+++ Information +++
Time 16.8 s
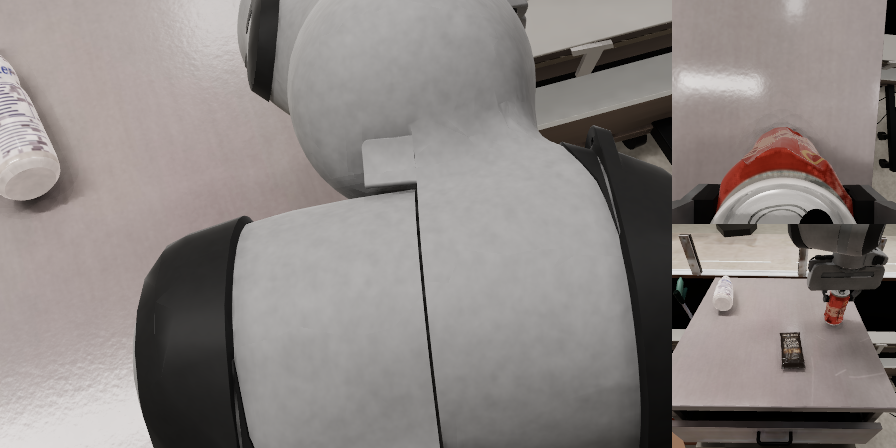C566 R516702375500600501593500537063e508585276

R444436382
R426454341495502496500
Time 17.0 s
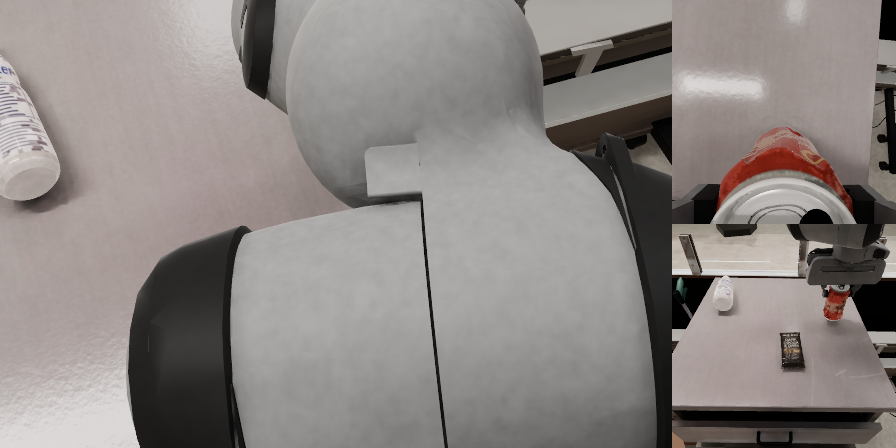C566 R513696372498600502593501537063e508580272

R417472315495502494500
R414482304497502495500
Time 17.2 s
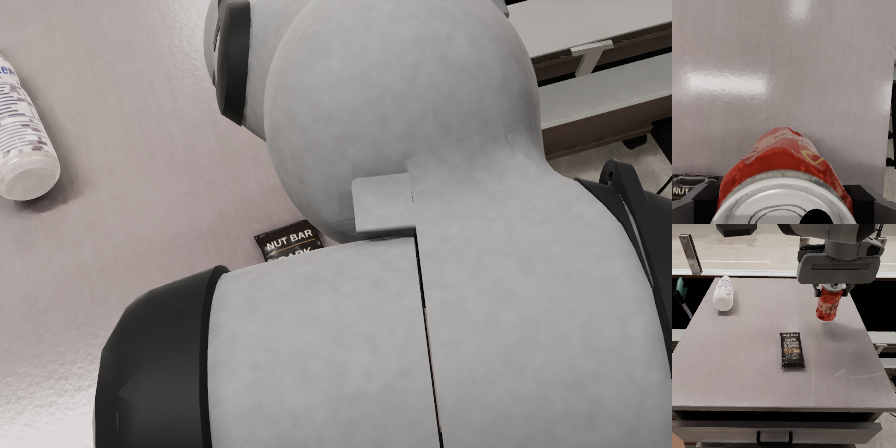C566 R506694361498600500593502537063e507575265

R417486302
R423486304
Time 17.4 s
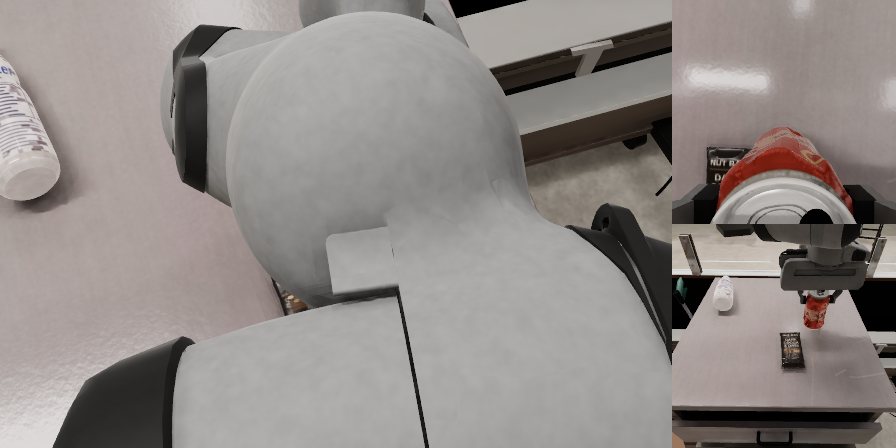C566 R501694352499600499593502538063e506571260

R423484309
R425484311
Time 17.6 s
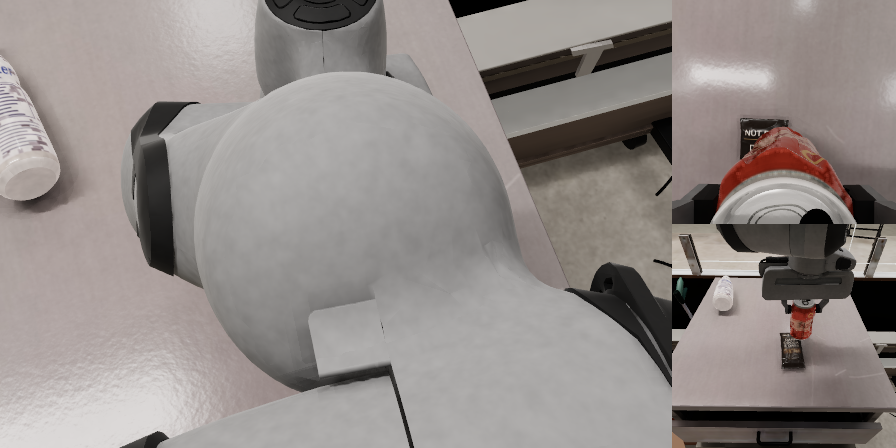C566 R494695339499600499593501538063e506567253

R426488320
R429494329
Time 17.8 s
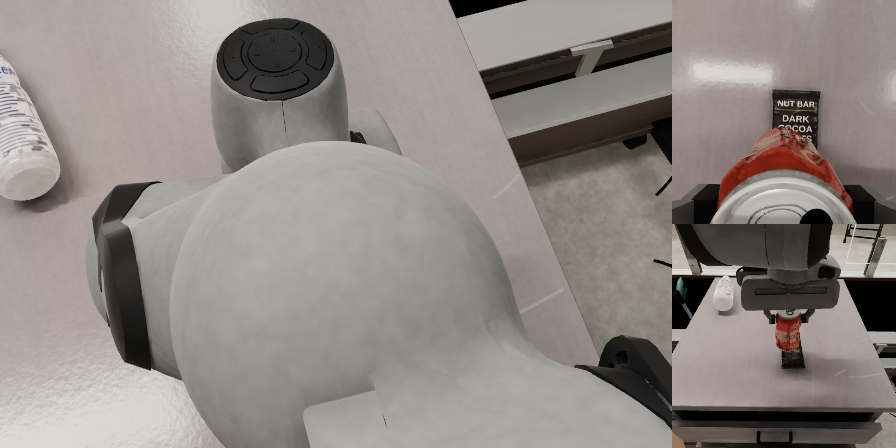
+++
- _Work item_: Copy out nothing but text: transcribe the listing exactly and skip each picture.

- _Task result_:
Time 16.8 s
C566 R516702375500600501593500537063e508585276

R444436382
R426454341495502496500
Time 17.0 s
C566 R513696372498600502593501537063e508580272

R417472315495502494500
R414482304497502495500
Time 17.2 s
C566 R506694361498600500593502537063e507575265

R417486302
R423486304
Time 17.4 s
C566 R501694352499600499593502538063e506571260

R423484309
R425484311
Time 17.6 s
C566 R494695339499600499593501538063e506567253

R426488320
R429494329
Time 17.8 s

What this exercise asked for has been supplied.